What Main Class Entry Goes in Hadoop JAR Manifest Files?
Hadoop JAR manifests specify the main class for MapReduce driver execution, enabling seamless job submission—learn its role in packaging Hive & Pig projects for big data certification success.
Question
What is typically included in a JAR manifest for a Hadoop project?
A. The main class to be executed when the JAR runs
B. The HDFS directory structure
C. Configuration of Hive tables
D. The mapper and reducer source code
Answer
A. The main class to be executed when the JAR runs
Explanation
In Hadoop projects, the JAR manifest file (MANIFEST.MF) typically includes the Main-Class attribute specifying the fully qualified name of the driver class containing the main() method, enabling direct execution via “hadoop jar myproject.jar” without explicitly naming the class on the command line.

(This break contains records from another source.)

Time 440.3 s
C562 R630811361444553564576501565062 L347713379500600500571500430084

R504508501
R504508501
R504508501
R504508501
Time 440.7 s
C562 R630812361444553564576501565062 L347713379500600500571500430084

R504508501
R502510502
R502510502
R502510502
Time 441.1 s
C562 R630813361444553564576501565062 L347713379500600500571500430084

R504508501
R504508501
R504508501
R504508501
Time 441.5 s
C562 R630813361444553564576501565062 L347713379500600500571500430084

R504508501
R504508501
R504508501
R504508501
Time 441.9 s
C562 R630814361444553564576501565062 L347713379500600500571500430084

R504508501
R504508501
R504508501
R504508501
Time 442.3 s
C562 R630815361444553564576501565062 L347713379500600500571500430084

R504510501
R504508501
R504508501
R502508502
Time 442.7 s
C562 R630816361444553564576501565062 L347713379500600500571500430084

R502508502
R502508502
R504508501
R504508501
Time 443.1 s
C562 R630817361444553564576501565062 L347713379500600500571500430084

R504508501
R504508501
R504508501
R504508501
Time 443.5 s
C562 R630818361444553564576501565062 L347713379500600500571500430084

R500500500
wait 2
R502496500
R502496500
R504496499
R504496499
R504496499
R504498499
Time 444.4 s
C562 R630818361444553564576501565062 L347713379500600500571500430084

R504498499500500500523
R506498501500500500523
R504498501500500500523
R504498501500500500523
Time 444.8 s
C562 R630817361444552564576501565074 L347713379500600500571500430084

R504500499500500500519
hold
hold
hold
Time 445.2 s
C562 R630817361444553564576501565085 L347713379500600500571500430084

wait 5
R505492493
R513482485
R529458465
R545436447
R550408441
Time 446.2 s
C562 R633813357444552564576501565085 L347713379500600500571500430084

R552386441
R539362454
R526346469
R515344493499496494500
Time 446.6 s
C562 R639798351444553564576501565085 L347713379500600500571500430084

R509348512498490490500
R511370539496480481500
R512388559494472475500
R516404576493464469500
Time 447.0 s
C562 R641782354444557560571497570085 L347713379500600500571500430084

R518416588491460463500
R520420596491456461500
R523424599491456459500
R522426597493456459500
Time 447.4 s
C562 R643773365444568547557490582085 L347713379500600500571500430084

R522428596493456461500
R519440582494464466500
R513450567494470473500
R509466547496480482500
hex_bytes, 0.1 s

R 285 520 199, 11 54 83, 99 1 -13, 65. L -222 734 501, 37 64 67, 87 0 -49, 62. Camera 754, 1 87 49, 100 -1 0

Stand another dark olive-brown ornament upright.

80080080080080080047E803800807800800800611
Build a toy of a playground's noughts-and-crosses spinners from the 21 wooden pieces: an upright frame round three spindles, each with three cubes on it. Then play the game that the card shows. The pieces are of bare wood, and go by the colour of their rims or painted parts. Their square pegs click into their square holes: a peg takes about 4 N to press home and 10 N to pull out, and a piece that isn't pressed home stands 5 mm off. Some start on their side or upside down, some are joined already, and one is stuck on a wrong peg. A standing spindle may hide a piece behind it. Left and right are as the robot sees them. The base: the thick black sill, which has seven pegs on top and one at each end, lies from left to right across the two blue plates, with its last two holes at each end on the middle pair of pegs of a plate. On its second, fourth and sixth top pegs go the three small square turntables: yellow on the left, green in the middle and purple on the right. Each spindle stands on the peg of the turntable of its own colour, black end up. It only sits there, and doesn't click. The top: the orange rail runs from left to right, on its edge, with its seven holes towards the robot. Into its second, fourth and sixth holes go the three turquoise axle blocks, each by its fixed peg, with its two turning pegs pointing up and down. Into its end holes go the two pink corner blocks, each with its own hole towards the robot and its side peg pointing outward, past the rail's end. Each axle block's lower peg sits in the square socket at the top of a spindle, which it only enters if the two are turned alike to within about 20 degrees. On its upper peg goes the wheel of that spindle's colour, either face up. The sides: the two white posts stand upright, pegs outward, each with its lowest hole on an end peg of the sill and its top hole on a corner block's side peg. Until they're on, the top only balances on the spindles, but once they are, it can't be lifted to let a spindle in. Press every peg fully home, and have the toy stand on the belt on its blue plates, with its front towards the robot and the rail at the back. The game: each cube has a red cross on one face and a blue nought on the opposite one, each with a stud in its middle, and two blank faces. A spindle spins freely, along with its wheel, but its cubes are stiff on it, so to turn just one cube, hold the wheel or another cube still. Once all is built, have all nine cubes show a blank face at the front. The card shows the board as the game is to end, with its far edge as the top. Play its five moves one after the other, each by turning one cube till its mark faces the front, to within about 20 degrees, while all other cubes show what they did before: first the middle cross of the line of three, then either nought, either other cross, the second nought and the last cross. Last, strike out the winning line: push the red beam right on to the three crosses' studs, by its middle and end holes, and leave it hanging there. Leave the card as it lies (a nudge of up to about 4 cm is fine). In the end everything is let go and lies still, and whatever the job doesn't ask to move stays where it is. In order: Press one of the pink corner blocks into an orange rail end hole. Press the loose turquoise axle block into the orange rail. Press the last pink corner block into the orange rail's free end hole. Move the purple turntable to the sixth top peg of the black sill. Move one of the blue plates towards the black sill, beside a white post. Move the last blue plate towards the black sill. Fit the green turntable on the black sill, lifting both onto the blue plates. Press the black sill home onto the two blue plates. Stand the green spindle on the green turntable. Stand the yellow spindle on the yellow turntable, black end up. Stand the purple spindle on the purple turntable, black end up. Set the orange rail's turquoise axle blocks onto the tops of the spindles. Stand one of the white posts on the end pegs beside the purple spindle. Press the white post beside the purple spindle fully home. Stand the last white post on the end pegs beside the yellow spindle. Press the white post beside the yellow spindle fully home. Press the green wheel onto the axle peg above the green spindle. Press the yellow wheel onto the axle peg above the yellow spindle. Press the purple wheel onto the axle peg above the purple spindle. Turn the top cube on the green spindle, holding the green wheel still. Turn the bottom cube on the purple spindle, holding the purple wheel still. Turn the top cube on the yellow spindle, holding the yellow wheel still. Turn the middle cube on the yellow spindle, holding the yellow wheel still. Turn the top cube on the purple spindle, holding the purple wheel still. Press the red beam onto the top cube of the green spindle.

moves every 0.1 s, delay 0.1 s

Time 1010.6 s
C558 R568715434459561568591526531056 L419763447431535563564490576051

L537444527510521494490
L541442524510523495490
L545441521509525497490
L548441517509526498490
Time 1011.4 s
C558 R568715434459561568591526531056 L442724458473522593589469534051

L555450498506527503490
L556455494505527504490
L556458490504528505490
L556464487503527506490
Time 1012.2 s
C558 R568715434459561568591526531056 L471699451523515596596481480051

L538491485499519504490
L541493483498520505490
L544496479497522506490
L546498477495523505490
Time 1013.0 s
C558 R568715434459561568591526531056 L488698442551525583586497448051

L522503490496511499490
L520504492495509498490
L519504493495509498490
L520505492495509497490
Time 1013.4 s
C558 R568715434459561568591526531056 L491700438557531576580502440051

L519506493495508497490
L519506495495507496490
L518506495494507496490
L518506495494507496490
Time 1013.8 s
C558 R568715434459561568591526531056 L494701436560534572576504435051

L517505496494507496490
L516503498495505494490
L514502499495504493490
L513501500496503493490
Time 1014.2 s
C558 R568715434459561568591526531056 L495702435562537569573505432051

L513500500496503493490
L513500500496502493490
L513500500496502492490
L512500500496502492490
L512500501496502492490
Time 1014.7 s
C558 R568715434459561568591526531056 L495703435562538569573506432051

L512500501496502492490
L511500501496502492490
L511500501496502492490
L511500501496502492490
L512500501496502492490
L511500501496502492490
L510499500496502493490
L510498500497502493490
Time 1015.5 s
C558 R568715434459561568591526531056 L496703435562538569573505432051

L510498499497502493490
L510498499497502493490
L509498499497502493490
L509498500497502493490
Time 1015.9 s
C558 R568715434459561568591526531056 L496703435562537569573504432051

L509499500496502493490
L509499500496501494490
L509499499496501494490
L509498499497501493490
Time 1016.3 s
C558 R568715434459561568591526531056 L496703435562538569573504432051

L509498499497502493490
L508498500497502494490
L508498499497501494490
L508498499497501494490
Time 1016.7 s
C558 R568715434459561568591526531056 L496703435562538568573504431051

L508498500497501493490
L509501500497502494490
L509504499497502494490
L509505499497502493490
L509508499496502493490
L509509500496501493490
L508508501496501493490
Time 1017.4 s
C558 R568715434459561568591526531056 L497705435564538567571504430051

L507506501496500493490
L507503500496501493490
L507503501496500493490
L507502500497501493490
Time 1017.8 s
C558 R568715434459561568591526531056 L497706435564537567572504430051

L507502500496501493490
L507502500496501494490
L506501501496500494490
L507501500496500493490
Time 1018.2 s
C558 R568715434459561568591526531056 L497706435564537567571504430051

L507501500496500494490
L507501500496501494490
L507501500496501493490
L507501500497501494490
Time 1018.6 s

This entry point orchestrates MapReduce job configuration by setting Job parameters like input/output paths, mapper/reducer classes, data types (e.g., Text, IntWritable), number of reducers, and custom partitioners before submitting to the Hadoop cluster for distributed processing of large datasets such as customer complaints. Additional attributes like Class-Path may list dependencies, ensuring the JVM loads required libraries during execution, which is essential for packaging self-contained applications in Hive & Pig certification workflows.